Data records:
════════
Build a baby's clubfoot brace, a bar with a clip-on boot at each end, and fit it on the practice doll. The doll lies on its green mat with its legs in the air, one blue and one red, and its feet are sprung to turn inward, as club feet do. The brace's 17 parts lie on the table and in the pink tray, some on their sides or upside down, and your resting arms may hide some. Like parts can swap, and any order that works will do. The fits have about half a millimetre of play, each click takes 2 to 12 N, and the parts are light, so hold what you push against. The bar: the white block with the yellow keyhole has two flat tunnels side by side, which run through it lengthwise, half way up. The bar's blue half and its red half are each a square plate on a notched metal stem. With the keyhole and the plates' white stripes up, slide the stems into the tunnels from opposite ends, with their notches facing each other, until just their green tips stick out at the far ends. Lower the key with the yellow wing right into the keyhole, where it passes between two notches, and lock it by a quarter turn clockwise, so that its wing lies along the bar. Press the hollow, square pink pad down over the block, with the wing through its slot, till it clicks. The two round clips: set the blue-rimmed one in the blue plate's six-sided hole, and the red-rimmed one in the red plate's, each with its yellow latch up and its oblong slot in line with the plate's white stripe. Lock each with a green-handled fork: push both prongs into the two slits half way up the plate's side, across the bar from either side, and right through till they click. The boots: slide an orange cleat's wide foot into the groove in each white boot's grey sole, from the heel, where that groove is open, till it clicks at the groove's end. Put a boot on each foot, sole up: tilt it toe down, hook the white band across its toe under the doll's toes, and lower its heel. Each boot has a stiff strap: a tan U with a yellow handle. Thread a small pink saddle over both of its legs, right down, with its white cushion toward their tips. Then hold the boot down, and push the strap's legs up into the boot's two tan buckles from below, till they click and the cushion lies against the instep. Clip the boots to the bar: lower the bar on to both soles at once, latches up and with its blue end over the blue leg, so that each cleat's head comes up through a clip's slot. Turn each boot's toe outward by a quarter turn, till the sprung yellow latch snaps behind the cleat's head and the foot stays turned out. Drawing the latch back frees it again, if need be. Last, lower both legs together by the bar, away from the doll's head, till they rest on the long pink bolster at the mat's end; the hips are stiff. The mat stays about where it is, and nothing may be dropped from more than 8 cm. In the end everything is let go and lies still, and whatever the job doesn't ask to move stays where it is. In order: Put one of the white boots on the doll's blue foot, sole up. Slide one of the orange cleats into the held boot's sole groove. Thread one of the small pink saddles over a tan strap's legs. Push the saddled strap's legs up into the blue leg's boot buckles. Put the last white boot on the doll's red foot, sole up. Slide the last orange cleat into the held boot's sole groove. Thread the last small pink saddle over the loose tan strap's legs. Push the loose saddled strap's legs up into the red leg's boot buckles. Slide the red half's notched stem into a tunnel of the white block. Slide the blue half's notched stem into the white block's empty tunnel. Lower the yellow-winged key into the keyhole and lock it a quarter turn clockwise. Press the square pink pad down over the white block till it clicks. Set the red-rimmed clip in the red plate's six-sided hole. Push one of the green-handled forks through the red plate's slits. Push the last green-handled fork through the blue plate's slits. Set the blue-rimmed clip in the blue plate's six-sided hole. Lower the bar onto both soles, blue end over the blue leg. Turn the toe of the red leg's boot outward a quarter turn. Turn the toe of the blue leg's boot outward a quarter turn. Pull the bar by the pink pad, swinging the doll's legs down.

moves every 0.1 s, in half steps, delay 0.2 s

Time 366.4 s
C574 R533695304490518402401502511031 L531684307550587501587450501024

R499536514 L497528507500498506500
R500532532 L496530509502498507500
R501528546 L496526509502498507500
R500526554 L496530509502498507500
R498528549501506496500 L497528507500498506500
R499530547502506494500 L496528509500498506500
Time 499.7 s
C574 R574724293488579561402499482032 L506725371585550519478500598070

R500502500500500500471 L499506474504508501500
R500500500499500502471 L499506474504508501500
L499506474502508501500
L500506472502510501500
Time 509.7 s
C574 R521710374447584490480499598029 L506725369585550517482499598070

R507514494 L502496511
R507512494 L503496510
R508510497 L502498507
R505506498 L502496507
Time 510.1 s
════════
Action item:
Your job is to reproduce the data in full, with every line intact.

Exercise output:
Build a baby's clubfoot brace, a bar with a clip-on boot at each end, and fit it on the practice doll. The doll lies on its green mat with its legs in the air, one blue and one red, and its feet are sprung to turn inward, as club feet do. The brace's 17 parts lie on the table and in the pink tray, some on their sides or upside down, and your resting arms may hide some. Like parts can swap, and any order that works will do. The fits have about half a millimetre of play, each click takes 2 to 12 N, and the parts are light, so hold what you push against. The bar: the white block with the yellow keyhole has two flat tunnels side by side, which run through it lengthwise, half way up. The bar's blue half and its red half are each a square plate on a notched metal stem. With the keyhole and the plates' white stripes up, slide the stems into the tunnels from opposite ends, with their notches facing each other, until just their green tips stick out at the far ends. Lower the key with the yellow wing right into the keyhole, where it passes between two notches, and lock it by a quarter turn clockwise, so that its wing lies along the bar. Press the hollow, square pink pad down over the block, with the wing through its slot, till it clicks. The two round clips: set the blue-rimmed one in the blue plate's six-sided hole, and the red-rimmed one in the red plate's, each with its yellow latch up and its oblong slot in line with the plate's white stripe. Lock each with a green-handled fork: push both prongs into the two slits half way up the plate's side, across the bar from either side, and right through till they click. The boots: slide an orange cleat's wide foot into the groove in each white boot's grey sole, from the heel, where that groove is open, till it clicks at the groove's end. Put a boot on each foot, sole up: tilt it toe down, hook the white band across its toe under the doll's toes, and lower its heel. Each boot has a stiff strap: a tan U with a yellow handle. Thread a small pink saddle over both of its legs, right down, with its white cushion toward their tips. Then hold the boot down, and push the strap's legs up into the boot's two tan buckles from below, till they click and the cushion lies against the instep. Clip the boots to the bar: lower the bar on to both soles at once, latches up and with its blue end over the blue leg, so that each cleat's head comes up through a clip's slot. Turn each boot's toe outward by a quarter turn, till the sprung yellow latch snaps behind the cleat's head and the foot stays turned out. Drawing the latch back frees it again, if need be. Last, lower both legs together by the bar, away from the doll's head, till they rest on the long pink bolster at the mat's end; the hips are stiff. The mat stays about where it is, and nothing may be dropped from more than 8 cm. In the end everything is let go and lies still, and whatever the job doesn't ask to move stays where it is. In order: Put one of the white boots on the doll's blue foot, sole up. Slide one of the orange cleats into the held boot's sole groove. Thread one of the small pink saddles over a tan strap's legs. Push the saddled strap's legs up into the blue leg's boot buckles. Put the last white boot on the doll's red foot, sole up. Slide the last orange cleat into the held boot's sole groove. Thread the last small pink saddle over the loose tan strap's legs. Push the loose saddled strap's legs up into the red leg's boot buckles. Slide the red half's notched stem into a tunnel of the white block. Slide the blue half's notched stem into the white block's empty tunnel. Lower the yellow-winged key into the keyhole and lock it a quarter turn clockwise. Press the square pink pad down over the white block till it clicks. Set the red-rimmed clip in the red plate's six-sided hole. Push one of the green-handled forks through the red plate's slits. Push the last green-handled fork through the blue plate's slits. Set the blue-rimmed clip in the blue plate's six-sided hole. Lower the bar onto both soles, blue end over the blue leg. Turn the toe of the red leg's boot outward a quarter turn. Turn the toe of the blue leg's boot outward a quarter turn. Pull the bar by the pink pad, swinging the doll's legs down.

moves every 0.1 s, in half steps, delay 0.2 s

Time 366.4 s
C574 R533695304490518402401502511031 L531684307550587501587450501024

R499536514 L497528507500498506500
R500532532 L496530509502498507500
R501528546 L496526509502498507500
R500526554 L496530509502498507500
R498528549501506496500 L497528507500498506500
R499530547502506494500 L496528509500498506500
Time 499.7 s
C574 R574724293488579561402499482032 L506725371585550519478500598070

R500502500500500500471 L499506474504508501500
R500500500499500502471 L499506474504508501500
L499506474502508501500
L500506472502510501500
Time 509.7 s
C574 R521710374447584490480499598029 L506725369585550517482499598070

R507514494 L502496511
R507512494 L503496510
R508510497 L502498507
R505506498 L502496507
Time 510.1 s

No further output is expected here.